Цурукава поспешно отвел глаза и, даже не пытаясь скрыть мальчишеского любопытства, сказал:

– Я знаю, почему ты так любишь Золотой Храм. Глядя на него, ты вспоминаешь отца, верно? Он, наверное, очень почитал Кинкакудзи. Так или нет?

Я испытывал удовлетворение, чувствуя, что ни один мускул не дрогнул на моем бесстрастном лице от предположения Цурукавы, верного не более чем наполовину. Судя по всему, этот подросток имел склонность коллекционировать людские эмоции, как другие мальчишки собирают жуков или бабочек. Тщательно собранные и отсортированные эмоции хранились в голове Цурукавы, каждая на своем месте, в отведенных им аккуратных ячейках, и иногда он, видимо, любил доставать свои сокровища и оценивать их практическую стоимость.

– Ты, наверное, сильно убивался, когда отец умер. Вот почему у тебя вид такой нелюдимый – я сразу понял, как только увидел тебя в первый раз.

Прогнозы Цурукавы ни в коей степени меня не задели, наоборот, услышав о том, что у меня нелюдимый вид, я даже почувствовал себя увереннее и свободнее, и слова легко слетели с моих губ:

– Ничего я не убивался.

Цурукава уставился на меня, хлопая длиннющими – как они только смотреть ему не мешали – ресницами.

– Так ты… Так ты ненавидел своего отца? Во всяком случае, не любил, да?

– И вовсе нет.

– Почему же ты по нему тогда не горевал?

– Не горевал, и все.

– Не понимаю…

Столкнувшись со столь сложной проблемой, Цурукава даже приподнялся с травы.

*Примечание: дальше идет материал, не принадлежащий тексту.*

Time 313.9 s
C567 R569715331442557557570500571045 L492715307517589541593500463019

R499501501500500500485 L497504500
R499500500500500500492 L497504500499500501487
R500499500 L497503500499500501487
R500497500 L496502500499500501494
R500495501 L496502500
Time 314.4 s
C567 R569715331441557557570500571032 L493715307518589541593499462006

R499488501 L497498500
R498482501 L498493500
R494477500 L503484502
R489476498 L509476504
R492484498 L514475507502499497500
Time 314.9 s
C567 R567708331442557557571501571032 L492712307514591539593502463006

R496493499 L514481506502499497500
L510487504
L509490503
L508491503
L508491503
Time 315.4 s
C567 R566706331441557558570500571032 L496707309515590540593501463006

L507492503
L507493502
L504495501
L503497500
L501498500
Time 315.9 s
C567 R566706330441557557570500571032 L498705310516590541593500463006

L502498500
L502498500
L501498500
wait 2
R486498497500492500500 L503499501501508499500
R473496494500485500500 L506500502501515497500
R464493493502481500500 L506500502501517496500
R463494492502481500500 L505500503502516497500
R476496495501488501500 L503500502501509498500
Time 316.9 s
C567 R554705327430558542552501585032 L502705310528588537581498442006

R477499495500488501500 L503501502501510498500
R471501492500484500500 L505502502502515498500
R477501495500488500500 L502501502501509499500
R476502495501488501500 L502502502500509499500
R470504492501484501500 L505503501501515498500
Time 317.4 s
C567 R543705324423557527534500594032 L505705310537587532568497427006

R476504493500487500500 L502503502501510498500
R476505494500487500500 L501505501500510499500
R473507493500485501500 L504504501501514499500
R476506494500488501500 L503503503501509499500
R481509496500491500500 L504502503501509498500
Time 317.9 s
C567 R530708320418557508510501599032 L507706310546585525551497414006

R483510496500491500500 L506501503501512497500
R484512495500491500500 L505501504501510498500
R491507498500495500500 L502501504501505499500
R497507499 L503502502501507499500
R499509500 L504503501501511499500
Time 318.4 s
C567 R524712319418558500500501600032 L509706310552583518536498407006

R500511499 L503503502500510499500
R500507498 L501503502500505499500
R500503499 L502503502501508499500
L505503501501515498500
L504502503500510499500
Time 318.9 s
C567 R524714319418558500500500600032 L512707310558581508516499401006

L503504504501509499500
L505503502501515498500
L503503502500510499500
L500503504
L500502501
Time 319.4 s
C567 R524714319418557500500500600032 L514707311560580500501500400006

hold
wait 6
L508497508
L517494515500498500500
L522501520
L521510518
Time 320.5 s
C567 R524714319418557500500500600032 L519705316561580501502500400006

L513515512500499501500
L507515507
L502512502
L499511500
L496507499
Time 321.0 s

– Значит, в твоей жизни стряслось что-нибудь еще более ужасное.

– Не знаю. Может быть, – ответил я и подумал: отчего мне так нравится заронять сомнение в душу другого? Для меня все было совершенно очевидно: мои чувства тоже страдают заиканием, они всегда запаздывают. Поэтому событие – смерть отца и чувство – скорбь существуют для меня отдельно и независимо друг от друга. Небольшой сдвиг во времени, незначительная задержка нарушают во мне связь между явлением и эмоцией, и это несоответствие является для меня наиболее естественным состоянием. Если я скорблю, то скорбь моя не вызвана каким-либо конкретным поводом, она приходит ко мне самопроизвольно и беспричинно…

Я не смог всего этого объяснить своему новому приятелю. И в конце концов Цурукава засмеялся:

– Чудной ты парень, ей-богу.

Его живот под белой рубашкой сотрясался от смеха. Глядя на солнечные пятна, движущиеся по этой рубашке, я вдруг почувствовал себя счастливым. Жизнь моя так же измята и морщиниста, как эта белая ткань. Но ткань сияет на солнце, несмотря на морщины! Может быть, и я?..


Жизнь в храме секты Дзэн шла согласно давно установленным канонам, обособленно от внешнего мира. Летом послушники должны были вставать не позже пяти утра. Подъем назывался «открытие закона». Едва проснувшись, мы приступали к «утреннему уроку» – чтению сутр. Эта служба называлась «тройной», сутры полагалось читать трижды. Потом мы занимались уборкой главного здания храма, протирали тряпками полы. Затем следовал завтрак – «утренняя каша», – перед которым тоже предписывалось прочесть особую сутру. После еды мы подстригали газоны, убирали двор храма, кололи дрова и выполняли всякие прочие «наказы». Когда же начнется учебный год, я в это время буду в школе. После учебы – «спасительный камень», а потом изучение священных текстов с отцом настоятелем. В девять часов вечера – «открытие подушки», то есть отбой.

Так проходили мои дни, и каждое утро я пробуждался от сна под звон колокольчика, в который звонил отец эконом.

При Золотом Храме, точнее, при храме Рокуондзи должно было состоять около дюжины служителей, но после мобилизации в армию и на трудовой фронт их ряды поредели. Кроме семидесятилетнего экскурсовода (он же кассир и контролер), шестидесятилетней кухарки, отца эконома с помощником и трех юных послушников, в храме никого не осталось. Старики еле ноги передвигали, а мы, послушники, были, по сути дела, еще детьми. Отец эконом занимался всеми хозяйственными и денежными вопросами и едва управлялся с возложенными на него обязанностями.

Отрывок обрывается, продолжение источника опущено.